154 Letter from the Office of the Ombudsman to Human Rights Watch, August 2, 2007. For more details see Appendix.

155 Human Rights Watch meeting with Sayora Rashidova, ombudswoman, Tashkent, May 27, 2007.

156 Ibid.

157 Human Rights Watch interview with mother of Agzam A., June 21, 2007.

158 Ibid.

159 For instance the European Prison Rules set out basic principles about independent prison inspections. The Optional Protocol to the Convention against Torture requires the establishment of national systems of monitoring. In addition, there are the Paris Principles about national human rights institutions per se. Principles relating to the Status of National Institutions (The Paris Principles) Adopted by General Assembly resolution 48/134 of 20 December 1993. The Report of the Report of the Special Rapporteur on torture and other cruel, inhuman or degrading treatment or punishment of 14 August 2006 sets out pre-requisites for an effective monitoring system.
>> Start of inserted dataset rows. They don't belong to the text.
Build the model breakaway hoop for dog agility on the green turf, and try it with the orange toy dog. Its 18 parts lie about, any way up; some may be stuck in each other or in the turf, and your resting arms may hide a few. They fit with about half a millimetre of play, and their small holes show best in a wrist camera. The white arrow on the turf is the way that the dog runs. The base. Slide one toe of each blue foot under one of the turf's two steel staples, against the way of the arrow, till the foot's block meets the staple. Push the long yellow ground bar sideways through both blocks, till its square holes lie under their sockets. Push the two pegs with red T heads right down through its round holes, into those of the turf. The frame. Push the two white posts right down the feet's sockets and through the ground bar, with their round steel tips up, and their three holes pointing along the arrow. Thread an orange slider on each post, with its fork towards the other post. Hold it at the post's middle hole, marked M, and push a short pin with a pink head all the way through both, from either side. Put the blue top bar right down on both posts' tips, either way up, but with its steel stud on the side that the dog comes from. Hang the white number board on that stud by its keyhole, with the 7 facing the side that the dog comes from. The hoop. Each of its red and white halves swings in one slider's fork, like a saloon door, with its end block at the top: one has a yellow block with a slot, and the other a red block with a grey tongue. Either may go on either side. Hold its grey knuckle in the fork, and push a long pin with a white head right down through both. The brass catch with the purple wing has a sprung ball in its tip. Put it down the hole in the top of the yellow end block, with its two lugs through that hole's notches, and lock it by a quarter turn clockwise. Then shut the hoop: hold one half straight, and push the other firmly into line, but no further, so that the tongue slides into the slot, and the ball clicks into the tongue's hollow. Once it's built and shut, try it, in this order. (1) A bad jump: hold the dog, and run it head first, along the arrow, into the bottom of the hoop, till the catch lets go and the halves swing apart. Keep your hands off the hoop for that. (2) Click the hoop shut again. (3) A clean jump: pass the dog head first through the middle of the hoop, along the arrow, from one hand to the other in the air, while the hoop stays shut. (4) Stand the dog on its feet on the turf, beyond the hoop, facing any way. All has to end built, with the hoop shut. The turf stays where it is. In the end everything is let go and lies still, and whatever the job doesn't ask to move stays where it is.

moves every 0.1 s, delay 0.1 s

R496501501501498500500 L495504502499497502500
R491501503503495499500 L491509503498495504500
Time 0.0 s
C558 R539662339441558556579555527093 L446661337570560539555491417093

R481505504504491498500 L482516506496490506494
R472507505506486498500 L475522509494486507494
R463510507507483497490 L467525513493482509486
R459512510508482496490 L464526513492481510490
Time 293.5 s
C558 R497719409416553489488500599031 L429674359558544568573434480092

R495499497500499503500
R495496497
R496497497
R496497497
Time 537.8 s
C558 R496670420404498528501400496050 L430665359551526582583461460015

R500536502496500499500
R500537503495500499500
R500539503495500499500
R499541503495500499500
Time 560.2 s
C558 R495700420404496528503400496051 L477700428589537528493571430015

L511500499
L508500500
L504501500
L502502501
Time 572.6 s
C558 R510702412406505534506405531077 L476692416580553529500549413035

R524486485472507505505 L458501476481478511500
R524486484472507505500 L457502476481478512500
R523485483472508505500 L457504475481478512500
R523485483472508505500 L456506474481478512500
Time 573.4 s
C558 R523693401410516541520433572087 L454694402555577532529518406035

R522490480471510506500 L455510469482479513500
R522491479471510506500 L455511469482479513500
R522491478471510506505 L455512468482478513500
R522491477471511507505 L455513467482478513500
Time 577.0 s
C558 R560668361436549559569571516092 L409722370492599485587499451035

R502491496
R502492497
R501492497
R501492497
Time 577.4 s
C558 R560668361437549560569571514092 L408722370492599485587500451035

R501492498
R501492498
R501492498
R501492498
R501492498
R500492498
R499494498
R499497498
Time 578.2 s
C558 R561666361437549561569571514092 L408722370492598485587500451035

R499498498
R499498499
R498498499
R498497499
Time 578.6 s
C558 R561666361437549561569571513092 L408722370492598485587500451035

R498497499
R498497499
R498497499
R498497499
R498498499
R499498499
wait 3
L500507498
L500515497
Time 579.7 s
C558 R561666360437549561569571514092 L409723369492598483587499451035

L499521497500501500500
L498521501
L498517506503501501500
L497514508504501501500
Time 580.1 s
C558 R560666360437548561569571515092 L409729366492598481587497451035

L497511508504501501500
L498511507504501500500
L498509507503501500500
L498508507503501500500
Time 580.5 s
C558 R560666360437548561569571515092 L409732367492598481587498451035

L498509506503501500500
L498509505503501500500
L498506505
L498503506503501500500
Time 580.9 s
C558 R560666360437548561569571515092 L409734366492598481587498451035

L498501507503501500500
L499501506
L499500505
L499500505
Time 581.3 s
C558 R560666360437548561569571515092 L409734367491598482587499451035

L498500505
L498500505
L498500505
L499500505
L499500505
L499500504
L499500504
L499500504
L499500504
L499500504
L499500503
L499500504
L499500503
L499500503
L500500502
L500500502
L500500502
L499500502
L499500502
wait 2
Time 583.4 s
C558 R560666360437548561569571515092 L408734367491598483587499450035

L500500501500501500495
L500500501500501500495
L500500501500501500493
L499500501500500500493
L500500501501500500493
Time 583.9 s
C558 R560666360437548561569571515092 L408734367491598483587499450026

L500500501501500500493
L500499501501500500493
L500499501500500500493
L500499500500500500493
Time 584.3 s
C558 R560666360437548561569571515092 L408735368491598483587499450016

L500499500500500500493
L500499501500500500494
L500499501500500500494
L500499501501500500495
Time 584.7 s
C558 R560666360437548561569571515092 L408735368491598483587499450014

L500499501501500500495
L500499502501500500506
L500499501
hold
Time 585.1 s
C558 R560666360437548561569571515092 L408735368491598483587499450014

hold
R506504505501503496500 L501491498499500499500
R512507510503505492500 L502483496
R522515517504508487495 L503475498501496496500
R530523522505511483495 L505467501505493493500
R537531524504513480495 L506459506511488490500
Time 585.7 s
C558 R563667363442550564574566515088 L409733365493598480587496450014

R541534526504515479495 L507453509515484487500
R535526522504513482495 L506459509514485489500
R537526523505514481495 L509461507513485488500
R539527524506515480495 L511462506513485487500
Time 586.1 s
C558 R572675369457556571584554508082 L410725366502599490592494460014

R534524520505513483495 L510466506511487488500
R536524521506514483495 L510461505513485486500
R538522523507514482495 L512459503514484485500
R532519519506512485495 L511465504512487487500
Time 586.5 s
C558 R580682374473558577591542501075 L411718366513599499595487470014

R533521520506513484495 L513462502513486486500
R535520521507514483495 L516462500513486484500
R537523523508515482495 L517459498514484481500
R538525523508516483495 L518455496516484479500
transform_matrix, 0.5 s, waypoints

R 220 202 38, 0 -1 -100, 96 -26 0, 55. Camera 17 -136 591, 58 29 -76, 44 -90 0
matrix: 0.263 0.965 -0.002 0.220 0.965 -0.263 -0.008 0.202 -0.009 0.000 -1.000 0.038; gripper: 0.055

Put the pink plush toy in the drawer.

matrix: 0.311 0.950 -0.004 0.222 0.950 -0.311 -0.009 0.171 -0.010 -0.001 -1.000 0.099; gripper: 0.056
160 Local human rights groups such as Ezgulik, the Initiative Group of Independent Defenders of Uzbekistan (IGNPU) and the Rapid Response Group publish press releases about prison conditions on a regular basis. All press releases are online available at http://www.ignpu.com and http://www.ezgulik.org.

161 Human Rights Watch interview with Yadgar Turlibekov, Tashkent, February 19, 2007.

162 Ulugbek Khaidarov, “History of One Photograph,” published on www.uznews.net, January 24, 2006.

163 Human Rights Watch interview with Ulugbek Khaidarov, Almaty, July 16, 2007.